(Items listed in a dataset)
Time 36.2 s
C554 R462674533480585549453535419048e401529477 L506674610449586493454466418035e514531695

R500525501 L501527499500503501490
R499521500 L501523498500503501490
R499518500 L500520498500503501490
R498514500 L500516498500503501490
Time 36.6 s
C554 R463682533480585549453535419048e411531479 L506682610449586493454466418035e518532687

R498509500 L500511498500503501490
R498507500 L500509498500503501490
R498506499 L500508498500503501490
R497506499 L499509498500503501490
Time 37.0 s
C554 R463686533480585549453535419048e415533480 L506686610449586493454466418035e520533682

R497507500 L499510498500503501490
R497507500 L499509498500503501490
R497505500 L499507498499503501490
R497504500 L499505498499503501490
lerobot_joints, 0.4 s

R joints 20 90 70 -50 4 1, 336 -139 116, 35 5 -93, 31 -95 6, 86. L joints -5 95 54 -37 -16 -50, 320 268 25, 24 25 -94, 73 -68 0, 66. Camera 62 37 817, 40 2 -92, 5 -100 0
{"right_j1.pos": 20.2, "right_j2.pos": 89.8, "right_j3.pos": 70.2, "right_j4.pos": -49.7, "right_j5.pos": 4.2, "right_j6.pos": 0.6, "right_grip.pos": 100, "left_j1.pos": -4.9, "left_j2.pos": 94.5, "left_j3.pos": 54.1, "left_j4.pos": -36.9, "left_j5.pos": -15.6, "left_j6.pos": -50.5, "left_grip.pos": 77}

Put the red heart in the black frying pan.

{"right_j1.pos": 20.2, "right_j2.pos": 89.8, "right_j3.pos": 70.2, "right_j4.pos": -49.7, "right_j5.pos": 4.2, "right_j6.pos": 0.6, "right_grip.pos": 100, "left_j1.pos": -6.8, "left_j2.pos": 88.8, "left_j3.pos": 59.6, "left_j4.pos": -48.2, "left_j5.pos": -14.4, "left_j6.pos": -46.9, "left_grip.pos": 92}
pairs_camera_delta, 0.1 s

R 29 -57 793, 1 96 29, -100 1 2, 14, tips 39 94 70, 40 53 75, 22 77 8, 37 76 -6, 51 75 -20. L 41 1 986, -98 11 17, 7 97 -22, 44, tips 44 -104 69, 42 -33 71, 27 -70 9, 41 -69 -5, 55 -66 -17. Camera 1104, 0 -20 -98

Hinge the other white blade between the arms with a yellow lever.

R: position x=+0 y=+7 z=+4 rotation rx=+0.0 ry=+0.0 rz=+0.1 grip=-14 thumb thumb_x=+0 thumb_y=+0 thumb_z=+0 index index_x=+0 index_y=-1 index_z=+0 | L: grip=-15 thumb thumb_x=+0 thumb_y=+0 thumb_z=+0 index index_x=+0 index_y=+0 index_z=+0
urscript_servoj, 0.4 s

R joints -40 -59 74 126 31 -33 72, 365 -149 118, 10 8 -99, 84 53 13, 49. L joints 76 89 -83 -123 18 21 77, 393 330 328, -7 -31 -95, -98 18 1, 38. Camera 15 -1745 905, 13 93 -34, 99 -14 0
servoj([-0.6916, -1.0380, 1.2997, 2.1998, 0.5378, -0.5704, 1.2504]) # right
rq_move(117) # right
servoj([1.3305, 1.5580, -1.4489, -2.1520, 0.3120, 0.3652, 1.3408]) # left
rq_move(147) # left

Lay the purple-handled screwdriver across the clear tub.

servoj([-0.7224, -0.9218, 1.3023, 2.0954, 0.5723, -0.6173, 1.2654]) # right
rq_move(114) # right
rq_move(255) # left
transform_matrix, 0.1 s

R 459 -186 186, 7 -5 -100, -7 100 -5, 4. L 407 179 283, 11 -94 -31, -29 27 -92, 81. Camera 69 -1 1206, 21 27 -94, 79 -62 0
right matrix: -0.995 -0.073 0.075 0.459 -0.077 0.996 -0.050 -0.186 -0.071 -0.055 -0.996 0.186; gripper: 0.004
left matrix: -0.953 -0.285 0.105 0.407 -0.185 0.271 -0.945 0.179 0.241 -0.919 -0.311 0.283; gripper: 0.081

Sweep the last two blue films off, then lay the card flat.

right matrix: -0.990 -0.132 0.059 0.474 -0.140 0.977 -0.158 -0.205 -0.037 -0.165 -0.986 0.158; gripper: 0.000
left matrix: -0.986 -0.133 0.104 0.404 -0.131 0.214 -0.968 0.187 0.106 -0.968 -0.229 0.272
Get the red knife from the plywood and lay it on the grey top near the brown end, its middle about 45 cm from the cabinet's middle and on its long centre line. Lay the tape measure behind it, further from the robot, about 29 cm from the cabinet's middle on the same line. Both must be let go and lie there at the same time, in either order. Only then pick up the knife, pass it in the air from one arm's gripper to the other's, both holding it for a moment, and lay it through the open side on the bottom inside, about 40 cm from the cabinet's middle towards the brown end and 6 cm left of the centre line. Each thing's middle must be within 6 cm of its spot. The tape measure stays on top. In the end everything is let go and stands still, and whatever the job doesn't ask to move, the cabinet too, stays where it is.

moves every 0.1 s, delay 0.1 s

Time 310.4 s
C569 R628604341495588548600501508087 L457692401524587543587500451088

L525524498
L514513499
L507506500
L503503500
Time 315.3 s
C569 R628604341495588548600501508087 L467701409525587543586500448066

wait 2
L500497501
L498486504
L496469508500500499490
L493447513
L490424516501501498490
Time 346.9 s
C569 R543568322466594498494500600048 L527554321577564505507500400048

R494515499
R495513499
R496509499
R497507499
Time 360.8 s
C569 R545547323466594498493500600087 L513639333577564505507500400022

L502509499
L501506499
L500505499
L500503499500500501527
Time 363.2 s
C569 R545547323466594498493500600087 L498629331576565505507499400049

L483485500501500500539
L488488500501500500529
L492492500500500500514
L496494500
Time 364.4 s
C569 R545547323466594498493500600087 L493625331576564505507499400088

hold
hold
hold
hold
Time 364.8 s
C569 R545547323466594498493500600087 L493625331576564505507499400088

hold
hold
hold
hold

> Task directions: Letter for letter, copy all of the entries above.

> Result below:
Time 36.2 s
C554 R462674533480585549453535419048e401529477 L506674610449586493454466418035e514531695

R500525501 L501527499500503501490
R499521500 L501523498500503501490
R499518500 L500520498500503501490
R498514500 L500516498500503501490
Time 36.6 s
C554 R463682533480585549453535419048e411531479 L506682610449586493454466418035e518532687

R498509500 L500511498500503501490
R498507500 L500509498500503501490
R498506499 L500508498500503501490
R497506499 L499509498500503501490
Time 37.0 s
C554 R463686533480585549453535419048e415533480 L506686610449586493454466418035e520533682

R497507500 L499510498500503501490
R497507500 L499509498500503501490
R497505500 L499507498499503501490
R497504500 L499505498499503501490
lerobot_joints, 0.4 s

R joints 20 90 70 -50 4 1, 336 -139 116, 35 5 -93, 31 -95 6, 86. L joints -5 95 54 -37 -16 -50, 320 268 25, 24 25 -94, 73 -68 0, 66. Camera 62 37 817, 40 2 -92, 5 -100 0
{"right_j1.pos": 20.2, "right_j2.pos": 89.8, "right_j3.pos": 70.2, "right_j4.pos": -49.7, "right_j5.pos": 4.2, "right_j6.pos": 0.6, "right_grip.pos": 100, "left_j1.pos": -4.9, "left_j2.pos": 94.5, "left_j3.pos": 54.1, "left_j4.pos": -36.9, "left_j5.pos": -15.6, "left_j6.pos": -50.5, "left_grip.pos": 77}

Put the red heart in the black frying pan.

{"right_j1.pos": 20.2, "right_j2.pos": 89.8, "right_j3.pos": 70.2, "right_j4.pos": -49.7, "right_j5.pos": 4.2, "right_j6.pos": 0.6, "right_grip.pos": 100, "left_j1.pos": -6.8, "left_j2.pos": 88.8, "left_j3.pos": 59.6, "left_j4.pos": -48.2, "left_j5.pos": -14.4, "left_j6.pos": -46.9, "left_grip.pos": 92}
pairs_camera_delta, 0.1 s

R 29 -57 793, 1 96 29, -100 1 2, 14, tips 39 94 70, 40 53 75, 22 77 8, 37 76 -6, 51 75 -20. L 41 1 986, -98 11 17, 7 97 -22, 44, tips 44 -104 69, 42 -33 71, 27 -70 9, 41 -69 -5, 55 -66 -17. Camera 1104, 0 -20 -98

Hinge the other white blade between the arms with a yellow lever.

R: position x=+0 y=+7 z=+4 rotation rx=+0.0 ry=+0.0 rz=+0.1 grip=-14 thumb thumb_x=+0 thumb_y=+0 thumb_z=+0 index index_x=+0 index_y=-1 index_z=+0 | L: grip=-15 thumb thumb_x=+0 thumb_y=+0 thumb_z=+0 index index_x=+0 index_y=+0 index_z=+0
urscript_servoj, 0.4 s

R joints -40 -59 74 126 31 -33 72, 365 -149 118, 10 8 -99, 84 53 13, 49. L joints 76 89 -83 -123 18 21 77, 393 330 328, -7 -31 -95, -98 18 1, 38. Camera 15 -1745 905, 13 93 -34, 99 -14 0
servoj([-0.6916, -1.0380, 1.2997, 2.1998, 0.5378, -0.5704, 1.2504]) # right
rq_move(117) # right
servoj([1.3305, 1.5580, -1.4489, -2.1520, 0.3120, 0.3652, 1.3408]) # left
rq_move(147) # left

Lay the purple-handled screwdriver across the clear tub.

servoj([-0.7224, -0.9218, 1.3023, 2.0954, 0.5723, -0.6173, 1.2654]) # right
rq_move(114) # right
rq_move(255) # left
transform_matrix, 0.1 s

R 459 -186 186, 7 -5 -100, -7 100 -5, 4. L 407 179 283, 11 -94 -31, -29 27 -92, 81. Camera 69 -1 1206, 21 27 -94, 79 -62 0
right matrix: -0.995 -0.073 0.075 0.459 -0.077 0.996 -0.050 -0.186 -0.071 -0.055 -0.996 0.186; gripper: 0.004
left matrix: -0.953 -0.285 0.105 0.407 -0.185 0.271 -0.945 0.179 0.241 -0.919 -0.311 0.283; gripper: 0.081

Sweep the last two blue films off, then lay the card flat.

right matrix: -0.990 -0.132 0.059 0.474 -0.140 0.977 -0.158 -0.205 -0.037 -0.165 -0.986 0.158; gripper: 0.000
left matrix: -0.986 -0.133 0.104 0.404 -0.131 0.214 -0.968 0.187 0.106 -0.968 -0.229 0.272
Get the red knife from the plywood and lay it on the grey top near the brown end, its middle about 45 cm from the cabinet's middle and on its long centre line. Lay the tape measure behind it, further from the robot, about 29 cm from the cabinet's middle on the same line. Both must be let go and lie there at the same time, in either order. Only then pick up the knife, pass it in the air from one arm's gripper to the other's, both holding it for a moment, and lay it through the open side on the bottom inside, about 40 cm from the cabinet's middle towards the brown end and 6 cm left of the centre line. Each thing's middle must be within 6 cm of its spot. The tape measure stays on top. In the end everything is let go and stands still, and whatever the job doesn't ask to move, the cabinet too, stays where it is.

moves every 0.1 s, delay 0.1 s

Time 310.4 s
C569 R628604341495588548600501508087 L457692401524587543587500451088

L525524498
L514513499
L507506500
L503503500
Time 315.3 s
C569 R628604341495588548600501508087 L467701409525587543586500448066

wait 2
L500497501
L498486504
L496469508500500499490
L493447513
L490424516501501498490
Time 346.9 s
C569 R543568322466594498494500600048 L527554321577564505507500400048

R494515499
R495513499
R496509499
R497507499
Time 360.8 s
C569 R545547323466594498493500600087 L513639333577564505507500400022

L502509499
L501506499
L500505499
L500503499500500501527
Time 363.2 s
C569 R545547323466594498493500600087 L498629331576565505507499400049

L483485500501500500539
L488488500501500500529
L492492500500500500514
L496494500
Time 364.4 s
C569 R545547323466594498493500600087 L493625331576564505507499400088

hold
hold
hold
hold
Time 364.8 s
C569 R545547323466594498493500600087 L493625331576564505507499400088

hold
hold
hold
hold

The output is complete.